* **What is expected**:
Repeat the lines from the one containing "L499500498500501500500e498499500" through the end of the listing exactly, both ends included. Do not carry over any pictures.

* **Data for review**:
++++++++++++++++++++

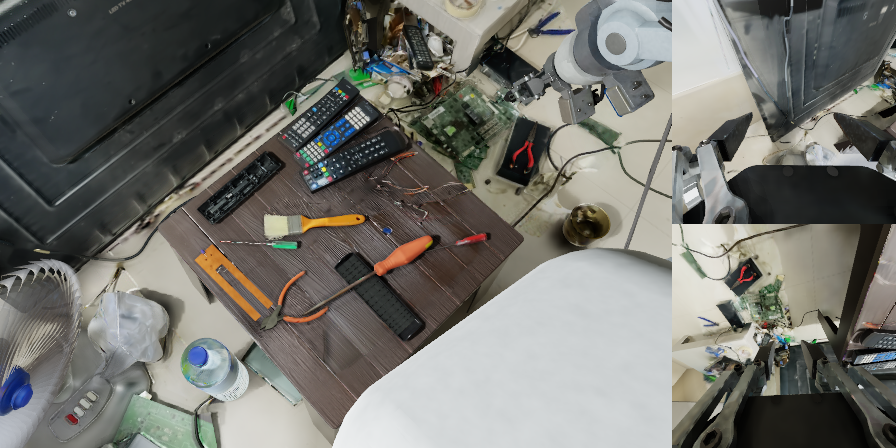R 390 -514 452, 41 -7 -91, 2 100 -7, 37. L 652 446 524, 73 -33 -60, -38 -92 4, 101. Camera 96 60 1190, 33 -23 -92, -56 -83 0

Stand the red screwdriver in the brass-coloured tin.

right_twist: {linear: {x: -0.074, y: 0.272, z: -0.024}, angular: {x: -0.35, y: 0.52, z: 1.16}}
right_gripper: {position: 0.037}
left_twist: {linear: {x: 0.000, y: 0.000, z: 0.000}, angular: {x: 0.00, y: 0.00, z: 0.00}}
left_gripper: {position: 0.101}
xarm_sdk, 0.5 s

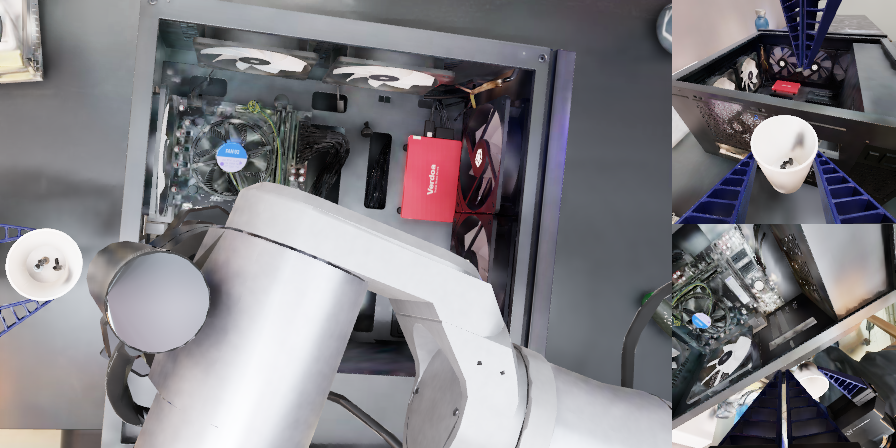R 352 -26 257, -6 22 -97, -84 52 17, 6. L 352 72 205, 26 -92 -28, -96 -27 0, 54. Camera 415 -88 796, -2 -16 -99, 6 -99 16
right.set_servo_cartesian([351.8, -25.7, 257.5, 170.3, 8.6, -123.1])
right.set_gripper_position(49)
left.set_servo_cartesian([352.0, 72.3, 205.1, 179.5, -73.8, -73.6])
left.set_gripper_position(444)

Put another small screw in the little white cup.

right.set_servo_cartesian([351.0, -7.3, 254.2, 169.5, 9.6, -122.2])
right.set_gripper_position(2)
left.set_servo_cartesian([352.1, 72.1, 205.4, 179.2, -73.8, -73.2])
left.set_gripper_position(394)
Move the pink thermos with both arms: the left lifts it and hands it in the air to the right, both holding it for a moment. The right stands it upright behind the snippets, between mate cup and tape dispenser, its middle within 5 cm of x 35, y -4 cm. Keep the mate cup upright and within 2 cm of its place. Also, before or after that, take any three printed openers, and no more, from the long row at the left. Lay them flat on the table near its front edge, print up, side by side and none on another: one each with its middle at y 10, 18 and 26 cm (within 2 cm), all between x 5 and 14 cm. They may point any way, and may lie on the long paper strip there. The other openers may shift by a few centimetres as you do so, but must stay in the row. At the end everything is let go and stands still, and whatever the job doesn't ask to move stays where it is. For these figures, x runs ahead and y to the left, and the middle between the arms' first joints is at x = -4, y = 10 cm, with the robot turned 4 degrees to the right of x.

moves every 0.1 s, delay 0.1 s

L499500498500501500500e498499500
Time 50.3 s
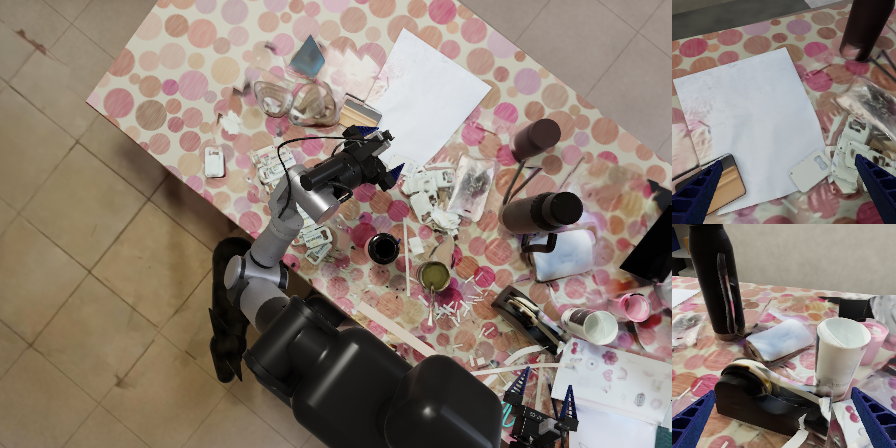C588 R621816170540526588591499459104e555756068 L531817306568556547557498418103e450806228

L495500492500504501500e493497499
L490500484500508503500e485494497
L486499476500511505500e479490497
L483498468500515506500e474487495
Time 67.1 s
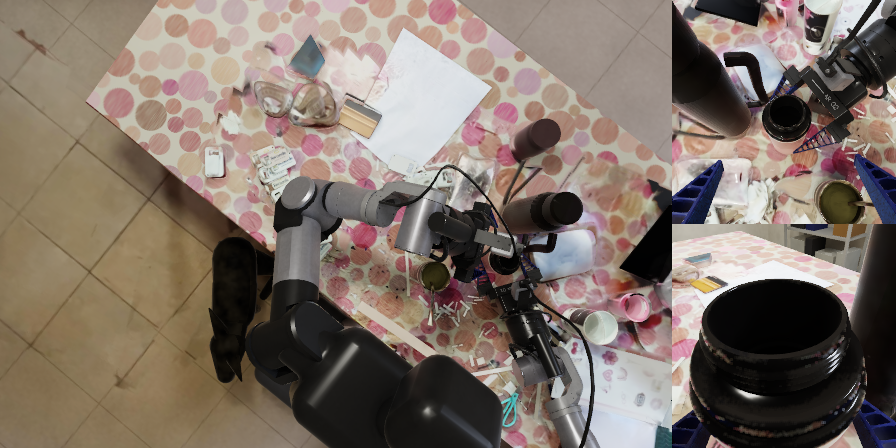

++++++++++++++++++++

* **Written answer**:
L499500498500501500500e498499500
Time 50.3 s
C588 R621816170540526588591499459104e555756068 L531817306568556547557498418103e450806228

L495500492500504501500e493497499
L490500484500508503500e485494497
L486499476500511505500e479490497
L483498468500515506500e474487495
Time 67.1 s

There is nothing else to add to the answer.